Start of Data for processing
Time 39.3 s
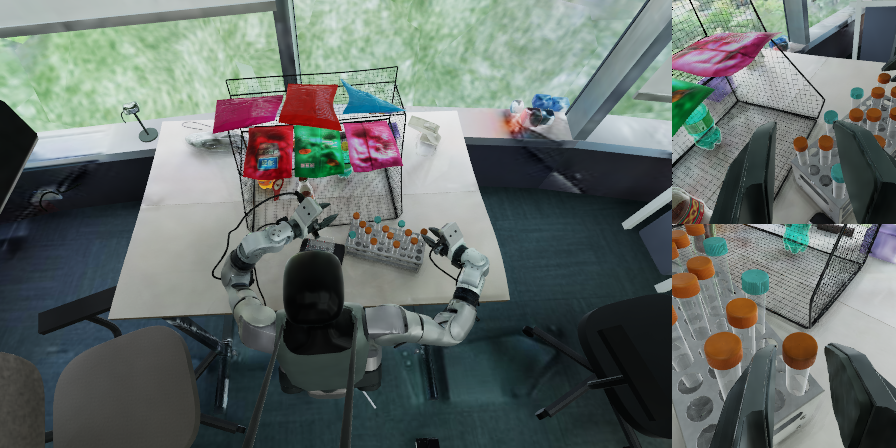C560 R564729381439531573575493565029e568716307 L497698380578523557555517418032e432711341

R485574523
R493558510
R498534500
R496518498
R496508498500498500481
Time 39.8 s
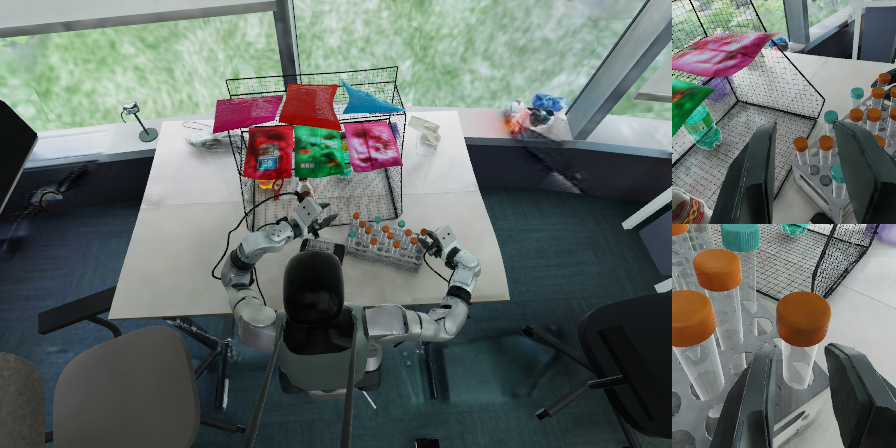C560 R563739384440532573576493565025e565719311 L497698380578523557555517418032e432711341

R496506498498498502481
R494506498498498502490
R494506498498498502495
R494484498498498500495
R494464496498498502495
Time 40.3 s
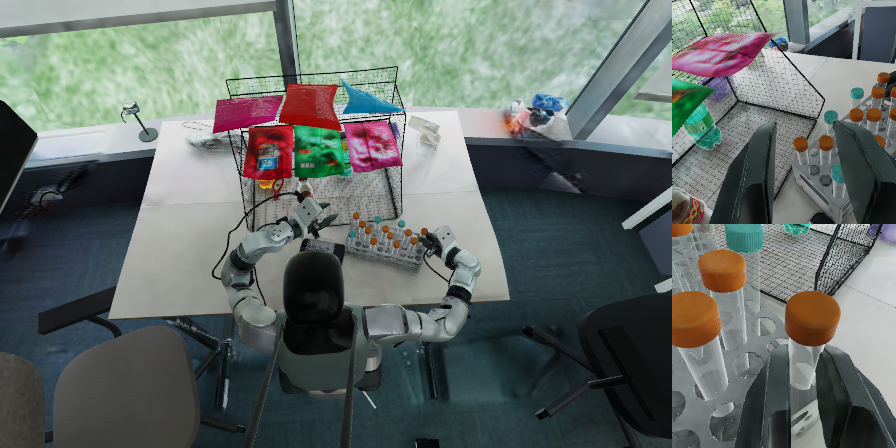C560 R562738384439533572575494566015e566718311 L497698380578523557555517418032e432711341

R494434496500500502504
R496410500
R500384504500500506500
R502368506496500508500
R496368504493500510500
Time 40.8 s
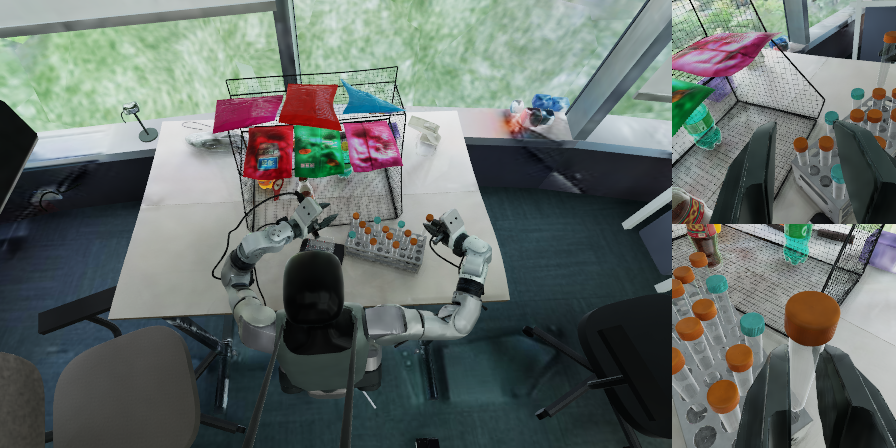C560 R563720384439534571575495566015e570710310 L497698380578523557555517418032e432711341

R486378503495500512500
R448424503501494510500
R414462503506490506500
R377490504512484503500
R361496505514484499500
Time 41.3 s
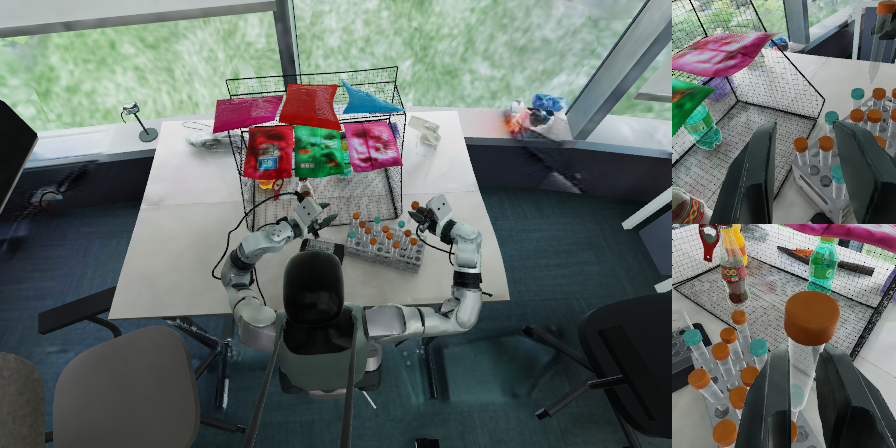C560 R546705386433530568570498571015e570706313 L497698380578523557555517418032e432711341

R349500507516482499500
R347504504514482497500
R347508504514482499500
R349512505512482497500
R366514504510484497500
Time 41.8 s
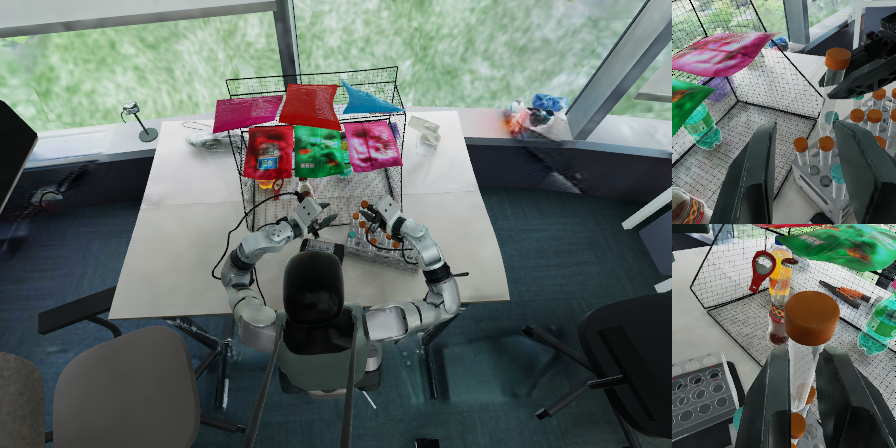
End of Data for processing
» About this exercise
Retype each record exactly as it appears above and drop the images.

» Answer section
Time 39.3 s
C560 R564729381439531573575493565029e568716307 L497698380578523557555517418032e432711341

R485574523
R493558510
R498534500
R496518498
R496508498500498500481
Time 39.8 s
C560 R563739384440532573576493565025e565719311 L497698380578523557555517418032e432711341

R496506498498498502481
R494506498498498502490
R494506498498498502495
R494484498498498500495
R494464496498498502495
Time 40.3 s
C560 R562738384439533572575494566015e566718311 L497698380578523557555517418032e432711341

R494434496500500502504
R496410500
R500384504500500506500
R502368506496500508500
R496368504493500510500
Time 40.8 s
C560 R563720384439534571575495566015e570710310 L497698380578523557555517418032e432711341

R486378503495500512500
R448424503501494510500
R414462503506490506500
R377490504512484503500
R361496505514484499500
Time 41.3 s
C560 R546705386433530568570498571015e570706313 L497698380578523557555517418032e432711341

R349500507516482499500
R347504504514482497500
R347508504514482499500
R349512505512482497500
R366514504510484497500
Time 41.8 s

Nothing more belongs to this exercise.